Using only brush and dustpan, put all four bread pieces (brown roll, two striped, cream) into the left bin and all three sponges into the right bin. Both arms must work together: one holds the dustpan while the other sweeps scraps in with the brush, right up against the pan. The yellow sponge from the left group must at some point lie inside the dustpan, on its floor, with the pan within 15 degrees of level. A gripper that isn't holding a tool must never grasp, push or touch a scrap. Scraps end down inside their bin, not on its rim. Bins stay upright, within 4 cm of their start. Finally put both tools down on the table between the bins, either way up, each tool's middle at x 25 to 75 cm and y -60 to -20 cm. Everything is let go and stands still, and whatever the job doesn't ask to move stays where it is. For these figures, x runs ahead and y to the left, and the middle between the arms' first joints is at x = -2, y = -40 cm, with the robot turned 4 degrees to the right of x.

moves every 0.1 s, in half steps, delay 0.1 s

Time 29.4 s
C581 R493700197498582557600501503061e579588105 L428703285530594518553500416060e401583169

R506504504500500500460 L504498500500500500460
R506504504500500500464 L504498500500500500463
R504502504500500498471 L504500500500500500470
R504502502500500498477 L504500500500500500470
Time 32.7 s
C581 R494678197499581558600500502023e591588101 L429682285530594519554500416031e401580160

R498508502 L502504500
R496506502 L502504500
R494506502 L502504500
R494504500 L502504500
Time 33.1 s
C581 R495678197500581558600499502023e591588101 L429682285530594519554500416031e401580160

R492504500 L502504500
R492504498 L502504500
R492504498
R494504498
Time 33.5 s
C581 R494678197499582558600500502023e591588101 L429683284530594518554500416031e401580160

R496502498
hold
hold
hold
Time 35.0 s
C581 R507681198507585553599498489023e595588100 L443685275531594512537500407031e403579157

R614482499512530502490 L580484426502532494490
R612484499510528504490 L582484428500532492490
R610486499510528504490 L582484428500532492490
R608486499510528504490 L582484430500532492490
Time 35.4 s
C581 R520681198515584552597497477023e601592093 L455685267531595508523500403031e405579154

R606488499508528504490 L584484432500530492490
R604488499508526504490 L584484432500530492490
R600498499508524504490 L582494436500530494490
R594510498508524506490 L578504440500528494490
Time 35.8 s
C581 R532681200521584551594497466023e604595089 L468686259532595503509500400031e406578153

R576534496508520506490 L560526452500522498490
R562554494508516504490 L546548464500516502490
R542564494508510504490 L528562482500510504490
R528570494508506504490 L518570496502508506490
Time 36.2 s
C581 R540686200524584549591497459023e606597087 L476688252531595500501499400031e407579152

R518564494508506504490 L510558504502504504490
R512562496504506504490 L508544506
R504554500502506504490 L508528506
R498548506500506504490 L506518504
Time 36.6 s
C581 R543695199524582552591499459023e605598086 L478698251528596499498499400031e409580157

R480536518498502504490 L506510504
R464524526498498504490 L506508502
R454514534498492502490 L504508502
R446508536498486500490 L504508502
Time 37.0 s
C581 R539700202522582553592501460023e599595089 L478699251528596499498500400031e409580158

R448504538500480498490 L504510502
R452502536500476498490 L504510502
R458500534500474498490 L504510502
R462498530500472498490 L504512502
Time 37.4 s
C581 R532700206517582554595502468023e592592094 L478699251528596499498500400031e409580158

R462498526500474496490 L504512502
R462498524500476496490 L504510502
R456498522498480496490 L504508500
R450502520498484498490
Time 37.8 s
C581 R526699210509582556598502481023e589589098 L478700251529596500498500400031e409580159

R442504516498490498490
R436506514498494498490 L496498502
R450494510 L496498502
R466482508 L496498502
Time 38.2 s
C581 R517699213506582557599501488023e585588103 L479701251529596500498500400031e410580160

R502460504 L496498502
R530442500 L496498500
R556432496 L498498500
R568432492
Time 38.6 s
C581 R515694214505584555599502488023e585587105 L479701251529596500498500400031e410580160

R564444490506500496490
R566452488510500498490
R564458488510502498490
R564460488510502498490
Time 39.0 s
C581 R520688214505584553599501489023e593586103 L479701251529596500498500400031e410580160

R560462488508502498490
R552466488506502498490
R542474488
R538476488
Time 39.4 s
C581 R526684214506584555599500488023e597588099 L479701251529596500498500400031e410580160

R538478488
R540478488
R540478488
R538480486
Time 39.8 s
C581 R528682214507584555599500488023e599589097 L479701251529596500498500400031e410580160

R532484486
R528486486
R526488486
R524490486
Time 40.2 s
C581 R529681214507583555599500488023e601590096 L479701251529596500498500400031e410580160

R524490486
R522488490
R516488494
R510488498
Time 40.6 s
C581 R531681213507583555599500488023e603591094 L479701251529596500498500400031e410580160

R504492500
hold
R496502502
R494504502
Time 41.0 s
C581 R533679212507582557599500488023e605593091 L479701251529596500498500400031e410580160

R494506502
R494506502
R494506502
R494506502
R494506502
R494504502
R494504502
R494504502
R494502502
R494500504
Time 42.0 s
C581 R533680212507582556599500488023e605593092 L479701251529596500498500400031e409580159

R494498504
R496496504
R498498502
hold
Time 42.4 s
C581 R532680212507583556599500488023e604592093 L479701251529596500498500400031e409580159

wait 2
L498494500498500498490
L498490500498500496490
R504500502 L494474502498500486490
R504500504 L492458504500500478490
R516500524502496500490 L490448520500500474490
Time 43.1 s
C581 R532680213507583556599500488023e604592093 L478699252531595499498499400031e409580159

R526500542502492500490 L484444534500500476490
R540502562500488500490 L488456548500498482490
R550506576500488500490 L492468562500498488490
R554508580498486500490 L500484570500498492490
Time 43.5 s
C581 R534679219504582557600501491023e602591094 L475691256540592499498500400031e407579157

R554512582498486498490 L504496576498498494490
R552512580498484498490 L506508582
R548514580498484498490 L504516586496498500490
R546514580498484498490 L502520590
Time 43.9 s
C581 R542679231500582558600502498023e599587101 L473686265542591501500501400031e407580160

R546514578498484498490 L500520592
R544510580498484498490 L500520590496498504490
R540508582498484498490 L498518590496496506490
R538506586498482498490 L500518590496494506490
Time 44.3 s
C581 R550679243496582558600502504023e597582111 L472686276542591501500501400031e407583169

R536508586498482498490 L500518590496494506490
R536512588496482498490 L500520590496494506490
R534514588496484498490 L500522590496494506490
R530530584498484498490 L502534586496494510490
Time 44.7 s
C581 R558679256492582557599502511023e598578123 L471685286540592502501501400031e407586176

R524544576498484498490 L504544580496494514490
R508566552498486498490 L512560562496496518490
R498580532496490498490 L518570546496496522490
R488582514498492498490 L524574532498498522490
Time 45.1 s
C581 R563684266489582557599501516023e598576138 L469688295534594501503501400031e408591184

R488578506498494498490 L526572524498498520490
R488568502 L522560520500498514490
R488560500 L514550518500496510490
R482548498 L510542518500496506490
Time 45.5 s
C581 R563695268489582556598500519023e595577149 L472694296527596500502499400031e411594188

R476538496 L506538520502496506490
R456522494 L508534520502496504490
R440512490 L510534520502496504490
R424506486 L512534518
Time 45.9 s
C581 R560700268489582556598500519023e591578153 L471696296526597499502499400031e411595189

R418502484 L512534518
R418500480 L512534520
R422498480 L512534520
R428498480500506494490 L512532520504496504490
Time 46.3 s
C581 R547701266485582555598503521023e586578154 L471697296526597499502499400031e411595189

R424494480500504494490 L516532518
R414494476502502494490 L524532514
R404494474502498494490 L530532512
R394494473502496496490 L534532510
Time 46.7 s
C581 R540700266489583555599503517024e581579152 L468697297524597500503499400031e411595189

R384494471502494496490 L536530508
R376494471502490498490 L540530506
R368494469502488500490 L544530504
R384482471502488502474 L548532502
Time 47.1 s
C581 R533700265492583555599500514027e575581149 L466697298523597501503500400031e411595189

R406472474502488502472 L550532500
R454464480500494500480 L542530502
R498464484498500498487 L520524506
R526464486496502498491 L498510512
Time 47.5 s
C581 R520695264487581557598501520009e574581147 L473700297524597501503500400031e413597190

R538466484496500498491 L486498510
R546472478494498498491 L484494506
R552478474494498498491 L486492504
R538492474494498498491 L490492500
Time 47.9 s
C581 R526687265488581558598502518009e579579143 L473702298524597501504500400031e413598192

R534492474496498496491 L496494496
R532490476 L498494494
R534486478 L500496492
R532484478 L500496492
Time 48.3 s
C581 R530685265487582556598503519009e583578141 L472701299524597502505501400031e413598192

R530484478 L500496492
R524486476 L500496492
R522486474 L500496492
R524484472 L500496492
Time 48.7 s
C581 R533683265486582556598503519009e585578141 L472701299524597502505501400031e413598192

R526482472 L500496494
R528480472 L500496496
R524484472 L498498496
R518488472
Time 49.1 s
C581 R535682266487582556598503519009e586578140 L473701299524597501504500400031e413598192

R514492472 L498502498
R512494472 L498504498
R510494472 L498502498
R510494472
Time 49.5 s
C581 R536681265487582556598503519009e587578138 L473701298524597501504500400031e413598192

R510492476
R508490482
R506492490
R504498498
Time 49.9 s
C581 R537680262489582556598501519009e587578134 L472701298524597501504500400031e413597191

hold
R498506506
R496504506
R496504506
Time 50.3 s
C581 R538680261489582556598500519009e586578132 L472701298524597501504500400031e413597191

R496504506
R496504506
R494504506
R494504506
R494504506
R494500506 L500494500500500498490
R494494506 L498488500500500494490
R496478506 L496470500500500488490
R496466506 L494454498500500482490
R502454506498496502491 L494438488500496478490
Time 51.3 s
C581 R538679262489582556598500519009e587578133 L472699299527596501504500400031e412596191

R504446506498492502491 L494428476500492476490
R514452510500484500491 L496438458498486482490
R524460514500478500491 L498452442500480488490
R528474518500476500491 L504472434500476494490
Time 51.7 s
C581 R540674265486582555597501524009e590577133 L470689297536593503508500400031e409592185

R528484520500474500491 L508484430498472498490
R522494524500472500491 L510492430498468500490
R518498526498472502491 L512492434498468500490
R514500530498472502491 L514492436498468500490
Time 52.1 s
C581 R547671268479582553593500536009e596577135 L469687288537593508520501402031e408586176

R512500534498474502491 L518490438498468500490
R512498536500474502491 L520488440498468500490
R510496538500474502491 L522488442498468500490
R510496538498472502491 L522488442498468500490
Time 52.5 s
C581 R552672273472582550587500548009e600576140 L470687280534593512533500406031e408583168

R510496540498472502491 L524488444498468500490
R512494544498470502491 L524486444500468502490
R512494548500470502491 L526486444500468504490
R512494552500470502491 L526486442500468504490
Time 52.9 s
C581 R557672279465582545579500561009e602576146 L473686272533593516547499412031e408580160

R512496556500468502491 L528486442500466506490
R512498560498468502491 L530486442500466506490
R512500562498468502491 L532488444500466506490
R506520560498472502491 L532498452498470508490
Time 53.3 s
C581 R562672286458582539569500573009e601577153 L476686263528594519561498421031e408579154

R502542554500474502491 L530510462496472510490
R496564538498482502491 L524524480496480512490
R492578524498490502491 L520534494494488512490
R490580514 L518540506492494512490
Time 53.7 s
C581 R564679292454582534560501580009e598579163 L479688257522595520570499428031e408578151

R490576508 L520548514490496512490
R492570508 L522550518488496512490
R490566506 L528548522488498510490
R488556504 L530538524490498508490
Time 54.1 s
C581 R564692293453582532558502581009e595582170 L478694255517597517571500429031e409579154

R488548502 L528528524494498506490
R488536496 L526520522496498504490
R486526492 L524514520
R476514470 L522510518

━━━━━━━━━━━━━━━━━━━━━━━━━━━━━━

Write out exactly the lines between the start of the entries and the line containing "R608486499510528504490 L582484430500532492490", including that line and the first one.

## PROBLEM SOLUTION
Using only brush and dustpan, put all four bread pieces (brown roll, two striped, cream) into the left bin and all three sponges into the right bin. Both arms must work together: one holds the dustpan while the other sweeps scraps in with the brush, right up against the pan. The yellow sponge from the left group must at some point lie inside the dustpan, on its floor, with the pan within 15 degrees of level. A gripper that isn't holding a tool must never grasp, push or touch a scrap. Scraps end down inside their bin, not on its rim. Bins stay upright, within 4 cm of their start. Finally put both tools down on the table between the bins, either way up, each tool's middle at x 25 to 75 cm and y -60 to -20 cm. Everything is let go and stands still, and whatever the job doesn't ask to move stays where it is. For these figures, x runs ahead and y to the left, and the middle between the arms' first joints is at x = -2, y = -40 cm, with the robot turned 4 degrees to the right of x.

moves every 0.1 s, in half steps, delay 0.1 s

Time 29.4 s
C581 R493700197498582557600501503061e579588105 L428703285530594518553500416060e401583169

R506504504500500500460 L504498500500500500460
R506504504500500500464 L504498500500500500463
R504502504500500498471 L504500500500500500470
R504502502500500498477 L504500500500500500470
Time 32.7 s
C581 R494678197499581558600500502023e591588101 L429682285530594519554500416031e401580160

R498508502 L502504500
R496506502 L502504500
R494506502 L502504500
R494504500 L502504500
Time 33.1 s
C581 R495678197500581558600499502023e591588101 L429682285530594519554500416031e401580160

R492504500 L502504500
R492504498 L502504500
R492504498
R494504498
Time 33.5 s
C581 R494678197499582558600500502023e591588101 L429683284530594518554500416031e401580160

R496502498
hold
hold
hold
Time 35.0 s
C581 R507681198507585553599498489023e595588100 L443685275531594512537500407031e403579157

R614482499512530502490 L580484426502532494490
R612484499510528504490 L582484428500532492490
R610486499510528504490 L582484428500532492490
R608486499510528504490 L582484430500532492490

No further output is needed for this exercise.